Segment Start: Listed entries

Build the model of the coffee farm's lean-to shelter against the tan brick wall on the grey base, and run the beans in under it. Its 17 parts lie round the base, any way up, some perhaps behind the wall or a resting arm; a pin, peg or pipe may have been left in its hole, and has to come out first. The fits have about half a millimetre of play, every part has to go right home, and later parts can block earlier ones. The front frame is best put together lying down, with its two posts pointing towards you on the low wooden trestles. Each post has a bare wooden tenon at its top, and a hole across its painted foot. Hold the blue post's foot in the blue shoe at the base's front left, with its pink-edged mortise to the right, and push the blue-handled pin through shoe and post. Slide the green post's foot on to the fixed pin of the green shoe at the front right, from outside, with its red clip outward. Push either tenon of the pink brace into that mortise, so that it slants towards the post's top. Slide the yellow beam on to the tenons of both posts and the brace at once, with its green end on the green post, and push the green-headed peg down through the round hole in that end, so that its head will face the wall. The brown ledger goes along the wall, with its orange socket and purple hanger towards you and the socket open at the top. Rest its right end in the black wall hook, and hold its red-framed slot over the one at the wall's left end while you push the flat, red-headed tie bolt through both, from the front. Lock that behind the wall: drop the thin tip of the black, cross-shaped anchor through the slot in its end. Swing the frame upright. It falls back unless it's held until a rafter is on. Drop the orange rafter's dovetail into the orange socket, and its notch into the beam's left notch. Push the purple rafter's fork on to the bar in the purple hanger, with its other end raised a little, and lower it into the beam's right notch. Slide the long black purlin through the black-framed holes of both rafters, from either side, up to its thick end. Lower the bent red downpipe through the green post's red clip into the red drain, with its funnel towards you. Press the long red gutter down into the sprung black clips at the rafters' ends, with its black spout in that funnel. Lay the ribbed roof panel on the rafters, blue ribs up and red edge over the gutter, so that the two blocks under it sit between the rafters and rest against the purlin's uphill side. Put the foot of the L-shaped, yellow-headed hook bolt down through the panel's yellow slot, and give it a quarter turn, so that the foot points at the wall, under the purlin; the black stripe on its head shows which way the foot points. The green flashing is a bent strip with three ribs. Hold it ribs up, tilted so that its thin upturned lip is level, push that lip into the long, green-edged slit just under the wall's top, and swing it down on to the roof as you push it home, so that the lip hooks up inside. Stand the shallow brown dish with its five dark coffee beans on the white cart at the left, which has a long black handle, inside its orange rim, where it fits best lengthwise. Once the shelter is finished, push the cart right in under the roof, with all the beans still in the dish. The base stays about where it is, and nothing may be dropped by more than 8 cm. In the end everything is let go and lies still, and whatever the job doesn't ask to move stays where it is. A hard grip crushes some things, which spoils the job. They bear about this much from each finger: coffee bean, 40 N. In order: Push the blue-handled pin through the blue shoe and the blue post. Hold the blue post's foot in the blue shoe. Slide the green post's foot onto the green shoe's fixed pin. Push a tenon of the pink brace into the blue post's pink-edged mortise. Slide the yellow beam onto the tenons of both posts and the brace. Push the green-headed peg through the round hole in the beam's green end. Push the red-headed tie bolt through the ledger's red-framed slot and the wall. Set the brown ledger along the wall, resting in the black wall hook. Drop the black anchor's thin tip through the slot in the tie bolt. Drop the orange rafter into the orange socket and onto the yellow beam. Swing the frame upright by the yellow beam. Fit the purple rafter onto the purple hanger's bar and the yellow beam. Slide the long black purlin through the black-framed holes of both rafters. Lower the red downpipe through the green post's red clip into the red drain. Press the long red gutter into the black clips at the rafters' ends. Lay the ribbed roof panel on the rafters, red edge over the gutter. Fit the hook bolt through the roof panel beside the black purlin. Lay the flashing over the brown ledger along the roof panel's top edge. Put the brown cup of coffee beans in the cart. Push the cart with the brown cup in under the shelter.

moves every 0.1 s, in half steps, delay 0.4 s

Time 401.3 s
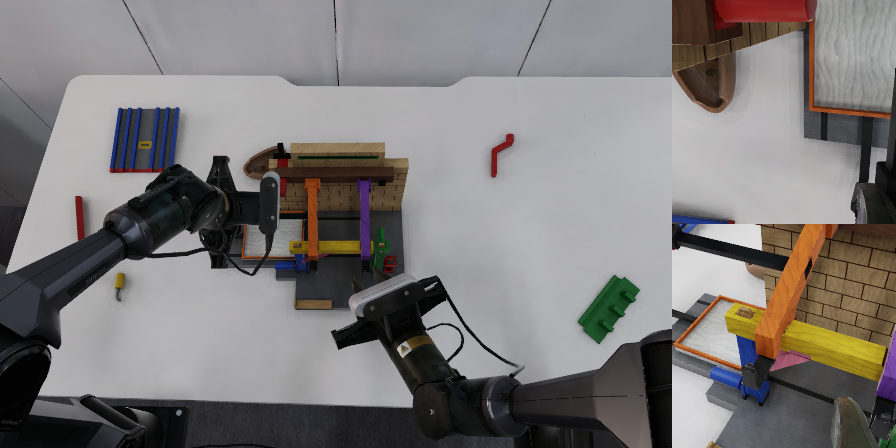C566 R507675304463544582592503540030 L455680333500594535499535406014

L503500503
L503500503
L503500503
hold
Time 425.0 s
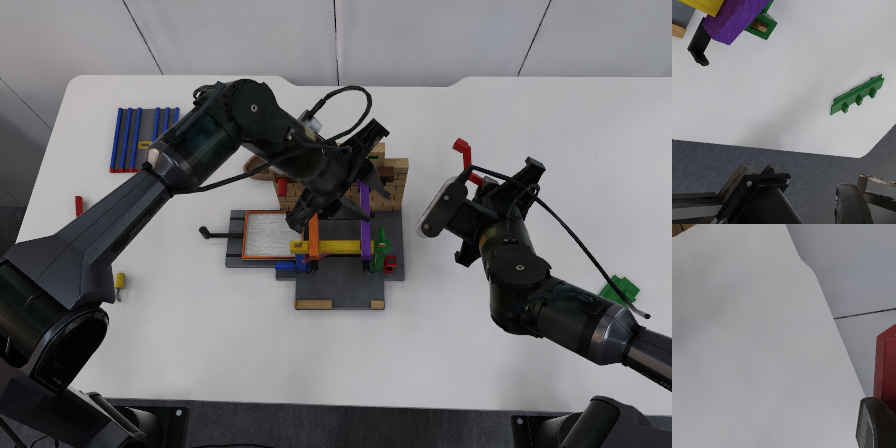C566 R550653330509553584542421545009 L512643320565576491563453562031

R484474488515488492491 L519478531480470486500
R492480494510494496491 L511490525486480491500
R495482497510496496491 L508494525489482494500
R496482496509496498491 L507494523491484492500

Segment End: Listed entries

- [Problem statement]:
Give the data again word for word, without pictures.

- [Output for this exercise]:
Build the model of the coffee farm's lean-to shelter against the tan brick wall on the grey base, and run the beans in under it. Its 17 parts lie round the base, any way up, some perhaps behind the wall or a resting arm; a pin, peg or pipe may have been left in its hole, and has to come out first. The fits have about half a millimetre of play, every part has to go right home, and later parts can block earlier ones. The front frame is best put together lying down, with its two posts pointing towards you on the low wooden trestles. Each post has a bare wooden tenon at its top, and a hole across its painted foot. Hold the blue post's foot in the blue shoe at the base's front left, with its pink-edged mortise to the right, and push the blue-handled pin through shoe and post. Slide the green post's foot on to the fixed pin of the green shoe at the front right, from outside, with its red clip outward. Push either tenon of the pink brace into that mortise, so that it slants towards the post's top. Slide the yellow beam on to the tenons of both posts and the brace at once, with its green end on the green post, and push the green-headed peg down through the round hole in that end, so that its head will face the wall. The brown ledger goes along the wall, with its orange socket and purple hanger towards you and the socket open at the top. Rest its right end in the black wall hook, and hold its red-framed slot over the one at the wall's left end while you push the flat, red-headed tie bolt through both, from the front. Lock that behind the wall: drop the thin tip of the black, cross-shaped anchor through the slot in its end. Swing the frame upright. It falls back unless it's held until a rafter is on. Drop the orange rafter's dovetail into the orange socket, and its notch into the beam's left notch. Push the purple rafter's fork on to the bar in the purple hanger, with its other end raised a little, and lower it into the beam's right notch. Slide the long black purlin through the black-framed holes of both rafters, from either side, up to its thick end. Lower the bent red downpipe through the green post's red clip into the red drain, with its funnel towards you. Press the long red gutter down into the sprung black clips at the rafters' ends, with its black spout in that funnel. Lay the ribbed roof panel on the rafters, blue ribs up and red edge over the gutter, so that the two blocks under it sit between the rafters and rest against the purlin's uphill side. Put the foot of the L-shaped, yellow-headed hook bolt down through the panel's yellow slot, and give it a quarter turn, so that the foot points at the wall, under the purlin; the black stripe on its head shows which way the foot points. The green flashing is a bent strip with three ribs. Hold it ribs up, tilted so that its thin upturned lip is level, push that lip into the long, green-edged slit just under the wall's top, and swing it down on to the roof as you push it home, so that the lip hooks up inside. Stand the shallow brown dish with its five dark coffee beans on the white cart at the left, which has a long black handle, inside its orange rim, where it fits best lengthwise. Once the shelter is finished, push the cart right in under the roof, with all the beans still in the dish. The base stays about where it is, and nothing may be dropped by more than 8 cm. In the end everything is let go and lies still, and whatever the job doesn't ask to move stays where it is. A hard grip crushes some things, which spoils the job. They bear about this much from each finger: coffee bean, 40 N. In order: Push the blue-handled pin through the blue shoe and the blue post. Hold the blue post's foot in the blue shoe. Slide the green post's foot onto the green shoe's fixed pin. Push a tenon of the pink brace into the blue post's pink-edged mortise. Slide the yellow beam onto the tenons of both posts and the brace. Push the green-headed peg through the round hole in the beam's green end. Push the red-headed tie bolt through the ledger's red-framed slot and the wall. Set the brown ledger along the wall, resting in the black wall hook. Drop the black anchor's thin tip through the slot in the tie bolt. Drop the orange rafter into the orange socket and onto the yellow beam. Swing the frame upright by the yellow beam. Fit the purple rafter onto the purple hanger's bar and the yellow beam. Slide the long black purlin through the black-framed holes of both rafters. Lower the red downpipe through the green post's red clip into the red drain. Press the long red gutter into the black clips at the rafters' ends. Lay the ribbed roof panel on the rafters, red edge over the gutter. Fit the hook bolt through the roof panel beside the black purlin. Lay the flashing over the brown ledger along the roof panel's top edge. Put the brown cup of coffee beans in the cart. Push the cart with the brown cup in under the shelter.

moves every 0.1 s, in half steps, delay 0.4 s

Time 401.3 s
C566 R507675304463544582592503540030 L455680333500594535499535406014

L503500503
L503500503
L503500503
hold
Time 425.0 s
C566 R550653330509553584542421545009 L512643320565576491563453562031

R484474488515488492491 L519478531480470486500
R492480494510494496491 L511490525486480491500
R495482497510496496491 L508494525489482494500
R496482496509496498491 L507494523491484492500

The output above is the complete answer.